Description
This is intended to be a migration of this issue originally filed on web3. However, I dove all the way in to the W3CWebSocket used by web3 and found that the requests are being sent but the responses were not being received at all from geth, so I don't think it's a web3 issue.
Additionally, I have an odd observation from Geth which might help in debugging.
System information
Geth version: 1.9.18
OS & Version: Windows/Linux/OSX: Windows 10
Steps to reproduce the behaviour
Follow the setup here. Use a WebSocket URL when connecting to geth (in truffle-config) and in migrations/3_increment_counter.js
you can set batchSize
to 100 without an issue. This should produce a blockchain with >100K transactions in just over 1000 blocks, with most blocks containing 100 transactions (sometimes that's split across a couple).
The expected and actual behavior are as listed there. If the responses are not going to be responded to, some error is expected; if no error at least some logging and documentation about how to configure the threshold would be better than status quo silent failure.

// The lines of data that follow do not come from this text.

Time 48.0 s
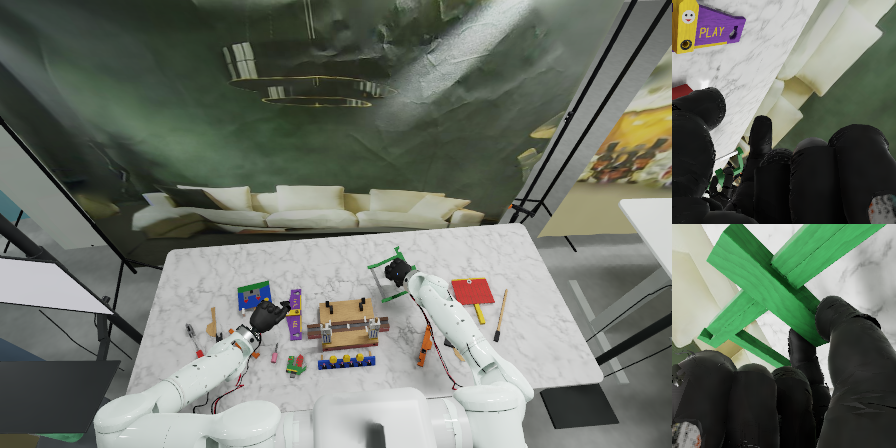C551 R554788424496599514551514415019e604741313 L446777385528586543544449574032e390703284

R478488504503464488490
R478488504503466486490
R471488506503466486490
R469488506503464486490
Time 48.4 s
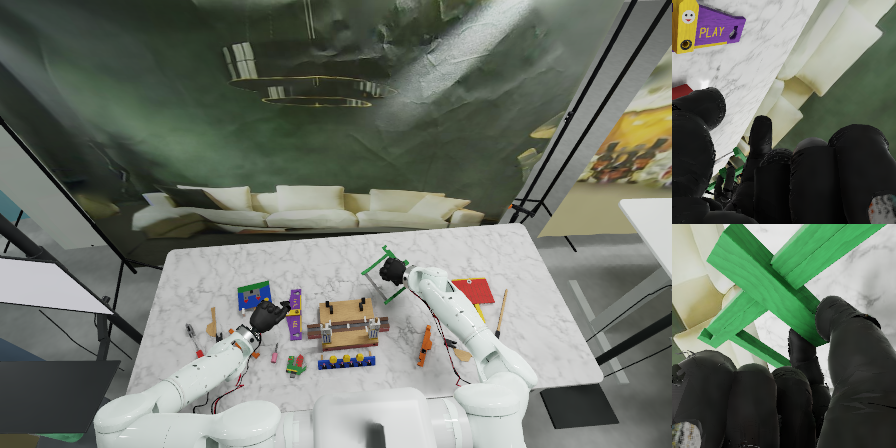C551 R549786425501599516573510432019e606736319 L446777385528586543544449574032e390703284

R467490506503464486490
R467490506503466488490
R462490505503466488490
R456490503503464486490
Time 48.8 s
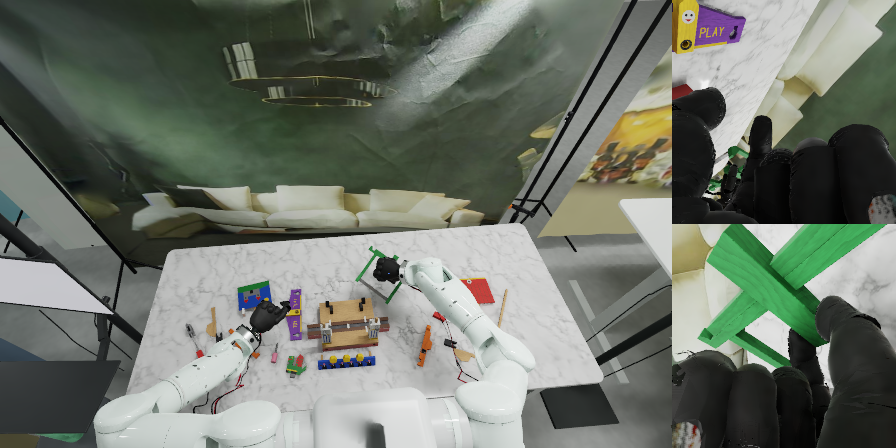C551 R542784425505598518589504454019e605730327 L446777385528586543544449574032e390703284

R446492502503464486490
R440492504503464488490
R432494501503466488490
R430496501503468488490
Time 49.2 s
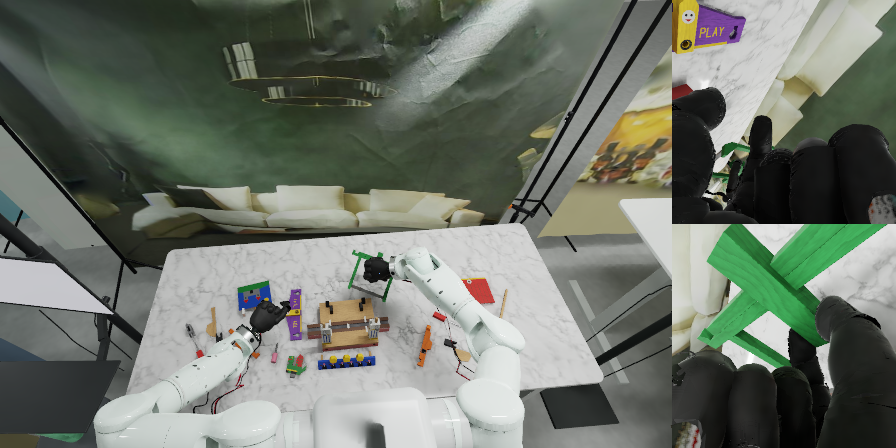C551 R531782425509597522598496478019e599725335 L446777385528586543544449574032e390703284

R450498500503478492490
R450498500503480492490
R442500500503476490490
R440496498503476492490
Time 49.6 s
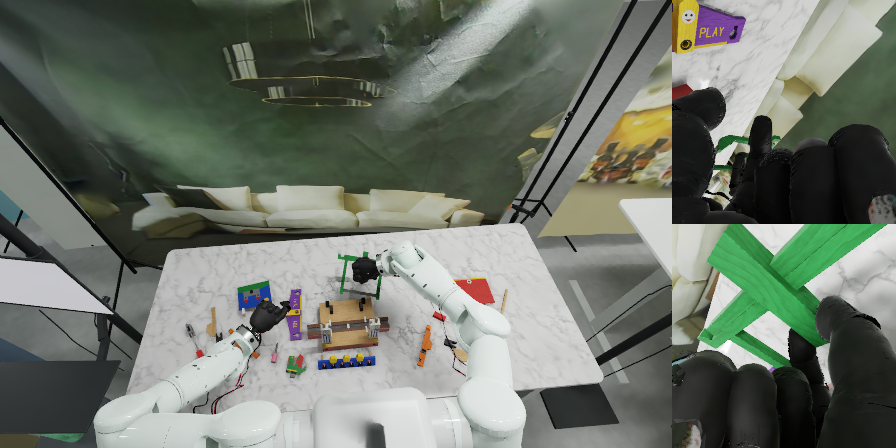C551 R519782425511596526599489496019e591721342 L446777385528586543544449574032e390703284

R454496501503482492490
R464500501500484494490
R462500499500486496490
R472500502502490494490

Now here's the twist. If I make all three of the following changes (from the code as of the 1.9.18 release tag), I get the expected results. The changes are all Geth console logging and shouldn't affect correctness of operation, but in combination, these three log statements do. The changes are:
- In internal/ethapi/api.go, the getBlockByNumber function, add at the start of the function
log.Info("In api.go GetBlockByNumber", "number", number);
- In core/blockchain.go, the getBlock function, add at the start of the function
log.Info("In getBlock for number", "number", number);
- In core/blockchain.go, the getBlock function, add at the start of the if block for checking the cache
log.Info("Returning from getBlock (cached) for number", "number", number);
The third one gets lots of use because of how the transaction generation and querying process works; if yours isn't doing that you could add a similar log statement (without "cached") just before the return statement.
Comment out any of those three and Geth only returns data for roughly 325 blocks and 0 transactions out of an expected 100K of each. Include all three, and you get the expected 100K block and 100K transactions returned.
I suspect that there may be some buffer or limit that is being overwhelmed, causing some glitch that leads Geth to stop sending responses to queries for at least a little while, and that these log statements slow down processing just enough that the issue threshold is never exceeded. However, I'm not yet quite sure where that threshold is set.